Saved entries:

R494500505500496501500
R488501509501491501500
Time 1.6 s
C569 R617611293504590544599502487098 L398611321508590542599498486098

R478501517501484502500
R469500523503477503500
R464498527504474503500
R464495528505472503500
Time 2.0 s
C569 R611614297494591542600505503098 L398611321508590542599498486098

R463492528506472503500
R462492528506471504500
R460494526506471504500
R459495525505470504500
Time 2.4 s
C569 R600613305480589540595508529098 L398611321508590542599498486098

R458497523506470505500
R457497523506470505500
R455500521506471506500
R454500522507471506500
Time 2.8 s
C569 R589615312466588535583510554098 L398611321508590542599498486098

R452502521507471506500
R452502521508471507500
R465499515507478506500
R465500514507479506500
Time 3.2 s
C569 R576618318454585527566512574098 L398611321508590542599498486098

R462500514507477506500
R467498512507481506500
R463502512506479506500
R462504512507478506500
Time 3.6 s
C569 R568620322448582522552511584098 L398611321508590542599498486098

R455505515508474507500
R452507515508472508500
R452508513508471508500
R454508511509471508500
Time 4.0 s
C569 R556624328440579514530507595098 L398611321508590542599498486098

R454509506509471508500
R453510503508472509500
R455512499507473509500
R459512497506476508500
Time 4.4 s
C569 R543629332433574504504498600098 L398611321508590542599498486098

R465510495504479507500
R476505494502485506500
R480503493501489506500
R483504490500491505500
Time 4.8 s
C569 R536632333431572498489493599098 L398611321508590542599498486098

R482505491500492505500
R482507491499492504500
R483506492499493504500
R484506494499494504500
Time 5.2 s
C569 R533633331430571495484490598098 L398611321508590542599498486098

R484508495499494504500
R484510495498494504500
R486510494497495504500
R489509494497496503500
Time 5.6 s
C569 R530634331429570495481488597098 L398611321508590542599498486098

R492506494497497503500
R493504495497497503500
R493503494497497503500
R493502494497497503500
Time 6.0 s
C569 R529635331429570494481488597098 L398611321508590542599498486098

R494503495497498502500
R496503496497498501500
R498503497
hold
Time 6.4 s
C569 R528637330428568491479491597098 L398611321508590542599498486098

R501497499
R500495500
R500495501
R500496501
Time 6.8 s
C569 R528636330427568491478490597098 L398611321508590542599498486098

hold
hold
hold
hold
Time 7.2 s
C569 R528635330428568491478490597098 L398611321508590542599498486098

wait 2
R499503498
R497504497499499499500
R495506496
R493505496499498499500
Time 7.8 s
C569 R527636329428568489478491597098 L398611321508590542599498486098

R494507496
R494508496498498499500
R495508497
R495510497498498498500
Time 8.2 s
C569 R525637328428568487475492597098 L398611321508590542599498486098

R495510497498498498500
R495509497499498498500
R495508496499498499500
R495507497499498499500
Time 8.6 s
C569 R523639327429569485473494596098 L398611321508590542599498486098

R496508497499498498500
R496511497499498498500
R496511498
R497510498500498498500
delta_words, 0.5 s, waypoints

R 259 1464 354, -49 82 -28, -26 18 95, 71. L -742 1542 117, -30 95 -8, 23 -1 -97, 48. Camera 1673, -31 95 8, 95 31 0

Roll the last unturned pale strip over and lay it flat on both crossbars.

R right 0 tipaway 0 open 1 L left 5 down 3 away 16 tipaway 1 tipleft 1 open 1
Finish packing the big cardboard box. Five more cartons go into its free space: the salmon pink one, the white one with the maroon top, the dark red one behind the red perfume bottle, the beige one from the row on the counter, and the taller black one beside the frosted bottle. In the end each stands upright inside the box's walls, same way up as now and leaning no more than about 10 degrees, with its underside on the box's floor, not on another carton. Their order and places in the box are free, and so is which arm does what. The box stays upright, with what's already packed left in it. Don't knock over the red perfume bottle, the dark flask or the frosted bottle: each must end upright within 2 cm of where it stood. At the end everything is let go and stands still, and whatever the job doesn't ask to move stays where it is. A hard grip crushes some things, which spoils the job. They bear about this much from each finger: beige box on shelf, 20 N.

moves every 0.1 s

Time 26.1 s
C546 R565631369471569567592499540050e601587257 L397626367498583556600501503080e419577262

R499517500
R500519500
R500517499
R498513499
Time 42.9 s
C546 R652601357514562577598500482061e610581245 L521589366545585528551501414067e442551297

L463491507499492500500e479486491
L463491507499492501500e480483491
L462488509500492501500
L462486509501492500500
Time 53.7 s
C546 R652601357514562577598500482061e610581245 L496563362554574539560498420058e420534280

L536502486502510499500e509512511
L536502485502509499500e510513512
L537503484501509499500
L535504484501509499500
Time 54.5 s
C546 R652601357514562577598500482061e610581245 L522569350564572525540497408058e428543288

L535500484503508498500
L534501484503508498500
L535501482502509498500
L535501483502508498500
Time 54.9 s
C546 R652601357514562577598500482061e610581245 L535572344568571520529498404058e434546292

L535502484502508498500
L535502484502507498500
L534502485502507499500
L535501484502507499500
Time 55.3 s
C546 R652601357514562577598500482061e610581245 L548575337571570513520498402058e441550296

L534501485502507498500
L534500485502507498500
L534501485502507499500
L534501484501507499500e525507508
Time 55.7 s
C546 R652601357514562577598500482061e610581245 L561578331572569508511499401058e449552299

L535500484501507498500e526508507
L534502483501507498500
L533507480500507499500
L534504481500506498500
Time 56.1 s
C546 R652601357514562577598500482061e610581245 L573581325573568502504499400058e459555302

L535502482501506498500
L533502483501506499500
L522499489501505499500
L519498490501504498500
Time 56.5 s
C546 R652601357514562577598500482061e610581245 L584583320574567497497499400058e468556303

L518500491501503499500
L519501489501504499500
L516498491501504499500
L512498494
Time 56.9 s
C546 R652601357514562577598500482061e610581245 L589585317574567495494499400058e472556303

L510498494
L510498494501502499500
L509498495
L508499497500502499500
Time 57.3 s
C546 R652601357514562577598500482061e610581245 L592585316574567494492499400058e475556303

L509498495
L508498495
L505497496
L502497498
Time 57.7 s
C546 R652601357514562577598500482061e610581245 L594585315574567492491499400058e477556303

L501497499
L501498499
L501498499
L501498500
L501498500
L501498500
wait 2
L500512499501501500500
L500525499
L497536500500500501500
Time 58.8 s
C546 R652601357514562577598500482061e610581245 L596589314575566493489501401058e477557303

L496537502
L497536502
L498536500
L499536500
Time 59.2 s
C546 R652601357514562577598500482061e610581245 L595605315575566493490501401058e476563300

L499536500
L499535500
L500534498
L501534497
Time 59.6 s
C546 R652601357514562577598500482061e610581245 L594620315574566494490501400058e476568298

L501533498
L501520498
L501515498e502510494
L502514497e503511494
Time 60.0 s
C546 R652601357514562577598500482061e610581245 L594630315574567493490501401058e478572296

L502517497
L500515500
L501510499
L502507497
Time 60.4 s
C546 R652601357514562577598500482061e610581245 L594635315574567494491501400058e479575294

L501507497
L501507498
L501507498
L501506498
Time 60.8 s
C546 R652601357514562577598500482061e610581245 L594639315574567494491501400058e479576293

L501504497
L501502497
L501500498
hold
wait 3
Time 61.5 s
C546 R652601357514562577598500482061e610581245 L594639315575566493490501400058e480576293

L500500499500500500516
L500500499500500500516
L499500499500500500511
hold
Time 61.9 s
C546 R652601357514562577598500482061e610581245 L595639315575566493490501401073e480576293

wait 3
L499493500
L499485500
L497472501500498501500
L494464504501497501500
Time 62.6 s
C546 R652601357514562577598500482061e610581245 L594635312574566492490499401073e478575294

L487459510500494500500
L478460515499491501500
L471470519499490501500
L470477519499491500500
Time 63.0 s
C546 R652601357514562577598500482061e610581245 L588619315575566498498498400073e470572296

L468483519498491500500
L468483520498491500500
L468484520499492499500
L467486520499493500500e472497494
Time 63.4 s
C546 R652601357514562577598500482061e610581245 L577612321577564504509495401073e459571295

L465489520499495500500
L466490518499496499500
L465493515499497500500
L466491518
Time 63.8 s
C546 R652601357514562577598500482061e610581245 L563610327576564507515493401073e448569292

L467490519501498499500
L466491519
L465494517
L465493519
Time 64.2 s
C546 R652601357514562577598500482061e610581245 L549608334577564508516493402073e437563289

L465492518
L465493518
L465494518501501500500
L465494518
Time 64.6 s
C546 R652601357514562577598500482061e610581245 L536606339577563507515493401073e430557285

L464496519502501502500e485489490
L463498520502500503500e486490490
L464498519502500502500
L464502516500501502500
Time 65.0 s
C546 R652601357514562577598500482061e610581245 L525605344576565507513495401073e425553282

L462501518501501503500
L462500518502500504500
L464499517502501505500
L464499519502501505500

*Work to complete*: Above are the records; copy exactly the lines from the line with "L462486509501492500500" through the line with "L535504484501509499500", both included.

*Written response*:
L462486509501492500500
Time 53.7 s
C546 R652601357514562577598500482061e610581245 L496563362554574539560498420058e420534280

L536502486502510499500e509512511
L536502485502509499500e510513512
L537503484501509499500
L535504484501509499500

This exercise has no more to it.